Hacker Newsnew | past | comments | ask | show | jobs | submitlogin
Reverse engineering a custom CPU from a single program (robertxiao.ca)
339 points by nneonneo on Sept 25, 2019 | hide | past | favorite | 47 comments


I spent a summer doing something very similar to this at a major military radio manufacturer in the mid 90s - it turned out that one of their product lines from the late 70s used an entirely custom 8-bit CPU for which the instruction set had somehow been entirely lost. However, they still had the firmware on a stack of EPROMs. So, the mission was to reverse engineer the old CPU to reimplement it on a modern DSP. Turned out that you can get surprisingly far based on a frequency analysis of things that look like opcodes ("let's assume it has two accumulator registers; that loading is the most common instruction; etc."), making some educated guesses about how the designer would have allocated the opcode bits, and then plonking a HP logic state analyser straight over the top of the 32-pin DIL to check the hypothesis. Fun times :)


I'm curious as to why you call the package "DIL" instead of "DIP". I've never heard them called "DIL" before.


They're interchangeable depending on what literature you read. Funnily enough, like ATM machine, DIP package can be redundant, being equivalent to "dual in-line package package".


I think I just picked this up from my father, who’s an old-school hardware hacker. So it’s either oldfashioned lingo (he’s been retired 20 years or so) or British or both :) Or perhaps I’m just confused, given I’m mainly a software guy.


i'm gonna guess it's because L and P are next to each other on the keyboard.


Good ol' DI;s


This is pretty much the same process we went though to reverse engineer the custom "VPU" instruction set for the co-processor that the Raspberry Pi's firmware runs on.

We used the publicly available bootcode.bin and loader.bin to RE most of the ISA before the Pis even started shipping, though there were some more obscure instructions that we weren't sure about until we could run our own code.

But when my pi did arrive, we knew enough to write a binary that would blink an LED on more-or-less the first attempt.

I guess the real lesson, custom ISAs are not a good form of security.


I think that depends on how far you’re willing to go. For example, it doesn’t take many transistors to XOR every instruction byte with the least significant byte of the address it is read from before sending it to the CPU proper.

And that’s just the easy first version. XOR with a hash of the address, swap bits across entire cache lines when loading each cache line in the instruction cache, etc.

Such mechanisms even would be fairly secure if the attacker has access to the machine code of a JITter. The attacker would have to crack the encryption to understand what the JITter does.

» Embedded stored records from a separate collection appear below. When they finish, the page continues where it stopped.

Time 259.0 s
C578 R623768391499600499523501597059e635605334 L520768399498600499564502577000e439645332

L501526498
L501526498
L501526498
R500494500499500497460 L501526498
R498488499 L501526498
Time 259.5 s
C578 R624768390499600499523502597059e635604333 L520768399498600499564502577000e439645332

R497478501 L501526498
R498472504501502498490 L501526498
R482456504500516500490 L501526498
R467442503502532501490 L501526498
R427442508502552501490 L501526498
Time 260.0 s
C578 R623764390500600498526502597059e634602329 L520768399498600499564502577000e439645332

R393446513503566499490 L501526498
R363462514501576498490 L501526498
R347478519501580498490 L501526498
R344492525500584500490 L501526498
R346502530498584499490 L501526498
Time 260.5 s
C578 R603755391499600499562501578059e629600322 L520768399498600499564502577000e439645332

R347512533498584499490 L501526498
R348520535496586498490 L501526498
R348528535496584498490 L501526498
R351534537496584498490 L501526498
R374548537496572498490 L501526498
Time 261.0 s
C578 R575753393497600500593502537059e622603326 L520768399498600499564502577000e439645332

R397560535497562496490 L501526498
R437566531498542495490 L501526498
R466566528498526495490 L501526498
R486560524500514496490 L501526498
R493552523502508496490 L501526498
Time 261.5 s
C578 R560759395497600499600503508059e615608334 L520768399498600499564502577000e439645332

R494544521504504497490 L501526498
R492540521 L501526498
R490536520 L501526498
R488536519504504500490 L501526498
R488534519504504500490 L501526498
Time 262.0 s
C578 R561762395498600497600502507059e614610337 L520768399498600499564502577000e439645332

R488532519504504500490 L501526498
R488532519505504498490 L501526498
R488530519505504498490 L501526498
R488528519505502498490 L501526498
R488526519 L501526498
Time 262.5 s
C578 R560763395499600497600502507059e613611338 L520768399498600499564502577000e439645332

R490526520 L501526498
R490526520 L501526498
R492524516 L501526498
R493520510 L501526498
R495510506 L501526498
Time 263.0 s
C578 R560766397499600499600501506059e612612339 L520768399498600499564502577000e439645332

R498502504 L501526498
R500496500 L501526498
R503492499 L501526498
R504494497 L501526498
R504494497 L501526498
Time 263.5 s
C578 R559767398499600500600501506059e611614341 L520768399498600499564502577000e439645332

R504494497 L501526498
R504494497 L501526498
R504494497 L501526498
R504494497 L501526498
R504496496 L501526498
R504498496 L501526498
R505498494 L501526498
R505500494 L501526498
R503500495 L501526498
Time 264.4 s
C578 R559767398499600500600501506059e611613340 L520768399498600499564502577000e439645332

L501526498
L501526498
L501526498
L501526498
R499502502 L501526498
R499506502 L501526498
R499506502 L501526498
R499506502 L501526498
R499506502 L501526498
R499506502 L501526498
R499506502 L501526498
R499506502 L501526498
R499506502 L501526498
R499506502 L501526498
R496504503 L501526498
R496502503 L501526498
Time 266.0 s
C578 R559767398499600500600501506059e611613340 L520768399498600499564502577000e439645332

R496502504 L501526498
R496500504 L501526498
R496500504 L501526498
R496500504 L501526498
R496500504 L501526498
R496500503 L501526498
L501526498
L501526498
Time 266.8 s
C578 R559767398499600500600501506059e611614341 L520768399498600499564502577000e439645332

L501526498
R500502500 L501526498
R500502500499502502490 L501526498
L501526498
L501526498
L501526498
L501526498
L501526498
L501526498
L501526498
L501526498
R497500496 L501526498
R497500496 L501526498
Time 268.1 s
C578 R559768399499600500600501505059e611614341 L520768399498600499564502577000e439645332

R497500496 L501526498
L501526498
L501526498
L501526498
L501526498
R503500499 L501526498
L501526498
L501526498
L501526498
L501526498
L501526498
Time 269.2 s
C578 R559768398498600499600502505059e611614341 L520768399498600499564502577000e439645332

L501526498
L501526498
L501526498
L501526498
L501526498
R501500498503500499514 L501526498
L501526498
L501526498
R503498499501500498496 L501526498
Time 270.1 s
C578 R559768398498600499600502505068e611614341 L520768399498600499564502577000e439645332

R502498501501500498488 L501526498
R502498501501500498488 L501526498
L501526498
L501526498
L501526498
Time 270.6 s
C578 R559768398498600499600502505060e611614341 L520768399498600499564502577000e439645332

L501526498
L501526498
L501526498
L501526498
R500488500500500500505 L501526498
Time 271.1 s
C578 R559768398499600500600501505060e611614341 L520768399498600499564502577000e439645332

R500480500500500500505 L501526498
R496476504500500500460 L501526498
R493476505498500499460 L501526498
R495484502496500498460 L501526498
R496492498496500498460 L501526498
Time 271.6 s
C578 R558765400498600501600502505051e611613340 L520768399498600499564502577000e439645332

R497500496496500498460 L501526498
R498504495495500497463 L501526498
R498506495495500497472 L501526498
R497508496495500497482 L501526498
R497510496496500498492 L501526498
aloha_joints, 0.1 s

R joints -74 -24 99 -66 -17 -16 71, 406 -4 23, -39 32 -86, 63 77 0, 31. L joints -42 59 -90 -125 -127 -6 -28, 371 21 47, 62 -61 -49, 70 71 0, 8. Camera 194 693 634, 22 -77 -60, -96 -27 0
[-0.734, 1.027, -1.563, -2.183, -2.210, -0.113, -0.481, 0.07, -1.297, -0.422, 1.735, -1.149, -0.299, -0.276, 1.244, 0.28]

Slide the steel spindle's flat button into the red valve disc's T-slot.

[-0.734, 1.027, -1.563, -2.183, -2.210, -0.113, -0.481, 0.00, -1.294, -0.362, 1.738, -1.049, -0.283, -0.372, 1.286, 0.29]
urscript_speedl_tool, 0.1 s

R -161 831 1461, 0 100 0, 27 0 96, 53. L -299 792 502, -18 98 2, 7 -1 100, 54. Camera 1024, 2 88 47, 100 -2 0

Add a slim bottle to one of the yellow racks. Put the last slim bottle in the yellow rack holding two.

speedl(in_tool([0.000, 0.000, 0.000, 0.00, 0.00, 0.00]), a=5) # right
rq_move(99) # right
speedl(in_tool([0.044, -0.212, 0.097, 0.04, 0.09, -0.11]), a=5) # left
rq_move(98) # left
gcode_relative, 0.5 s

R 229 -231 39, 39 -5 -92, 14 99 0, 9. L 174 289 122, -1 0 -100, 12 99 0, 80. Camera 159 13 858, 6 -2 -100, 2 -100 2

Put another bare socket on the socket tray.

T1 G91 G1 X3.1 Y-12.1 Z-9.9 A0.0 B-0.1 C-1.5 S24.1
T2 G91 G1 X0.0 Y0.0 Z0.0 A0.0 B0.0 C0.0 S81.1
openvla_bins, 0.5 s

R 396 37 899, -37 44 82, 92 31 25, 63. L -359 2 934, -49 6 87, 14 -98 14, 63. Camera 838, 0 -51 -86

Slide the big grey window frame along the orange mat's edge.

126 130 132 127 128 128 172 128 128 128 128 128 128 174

Security by obscurity is, in general, not a great idea.


Depends on your needs and the threat profile.


They're not supposed to be for security, they're to serve a specific functional purpose.


What's that purpose then for a secret instruction set?


Probably so they can change it at will without having to worry about breaking other people’s code.


Companies either want to be earning money from an API, or they want to keep it secret.

An internal API which people reverse engineer and use is just going to lead to hassles later when you want to change the API, when people start writing bots or abuse the API in ways you hadn't imagined, or expose bugs in the API the official client didn't.


I haven’t heard it about CPUs, but worries about patents also could be part of the reason. That is/used to be a fairly common argument as to why GPU makers do not release hardware specs.


Is that because they know they are violating other people's patents and don't want to be caught or just that the patent system is such a nightmare that even though they didn't intentionally do it something they've done is probably infringing on another company's patents?


Yes.


Vendor lock-in for their IDE/toolchain. If the ISA isn't open, you're going to be paying the vendor for a license to compile new code.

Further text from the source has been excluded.